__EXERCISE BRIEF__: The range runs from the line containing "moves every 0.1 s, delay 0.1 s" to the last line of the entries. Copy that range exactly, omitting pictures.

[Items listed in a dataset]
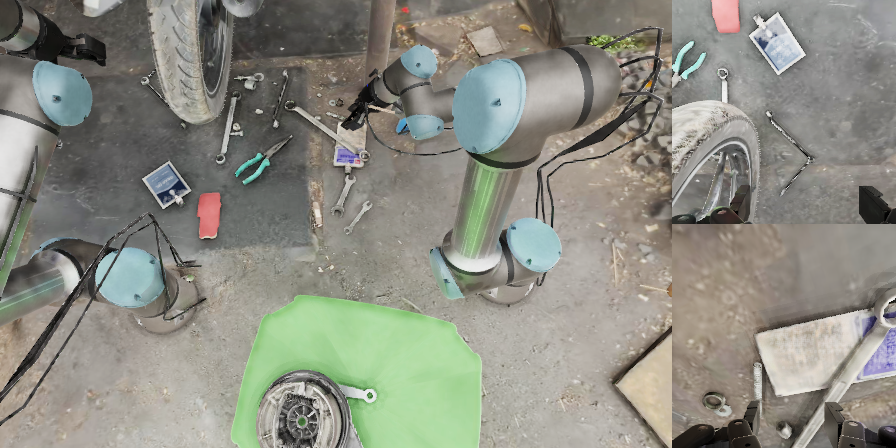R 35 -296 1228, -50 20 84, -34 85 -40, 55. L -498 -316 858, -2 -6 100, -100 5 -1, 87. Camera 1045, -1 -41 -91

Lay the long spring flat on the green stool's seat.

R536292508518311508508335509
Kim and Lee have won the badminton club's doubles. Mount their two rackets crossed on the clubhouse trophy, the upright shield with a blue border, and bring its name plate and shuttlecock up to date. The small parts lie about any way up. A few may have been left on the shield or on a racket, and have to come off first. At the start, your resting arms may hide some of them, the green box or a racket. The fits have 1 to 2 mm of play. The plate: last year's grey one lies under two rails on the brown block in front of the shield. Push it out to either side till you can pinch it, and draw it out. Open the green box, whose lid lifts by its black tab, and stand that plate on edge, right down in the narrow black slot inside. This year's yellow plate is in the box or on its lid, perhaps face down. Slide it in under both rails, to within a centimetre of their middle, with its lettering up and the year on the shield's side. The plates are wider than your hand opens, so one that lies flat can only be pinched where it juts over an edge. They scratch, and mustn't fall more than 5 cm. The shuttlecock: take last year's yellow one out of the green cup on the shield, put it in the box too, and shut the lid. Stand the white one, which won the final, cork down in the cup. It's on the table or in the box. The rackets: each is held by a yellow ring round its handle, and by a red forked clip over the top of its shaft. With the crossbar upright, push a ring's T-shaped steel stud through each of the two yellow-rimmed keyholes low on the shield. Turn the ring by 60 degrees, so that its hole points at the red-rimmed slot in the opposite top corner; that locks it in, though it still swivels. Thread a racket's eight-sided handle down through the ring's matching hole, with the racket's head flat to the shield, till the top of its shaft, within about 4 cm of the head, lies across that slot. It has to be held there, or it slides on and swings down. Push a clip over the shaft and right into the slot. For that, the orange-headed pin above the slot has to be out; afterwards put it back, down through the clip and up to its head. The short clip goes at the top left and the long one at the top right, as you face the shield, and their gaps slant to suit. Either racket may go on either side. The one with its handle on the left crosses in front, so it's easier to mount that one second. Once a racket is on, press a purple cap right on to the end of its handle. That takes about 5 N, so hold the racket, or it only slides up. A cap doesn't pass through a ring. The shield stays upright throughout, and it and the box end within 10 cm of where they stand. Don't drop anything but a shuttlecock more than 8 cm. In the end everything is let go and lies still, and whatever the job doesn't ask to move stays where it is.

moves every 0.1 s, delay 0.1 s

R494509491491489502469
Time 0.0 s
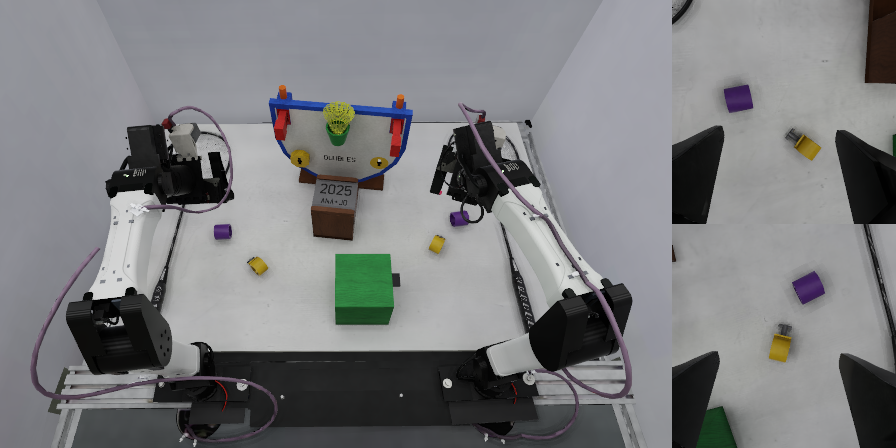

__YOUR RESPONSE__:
moves every 0.1 s, delay 0.1 s

R494509491491489502469
Time 0.0 s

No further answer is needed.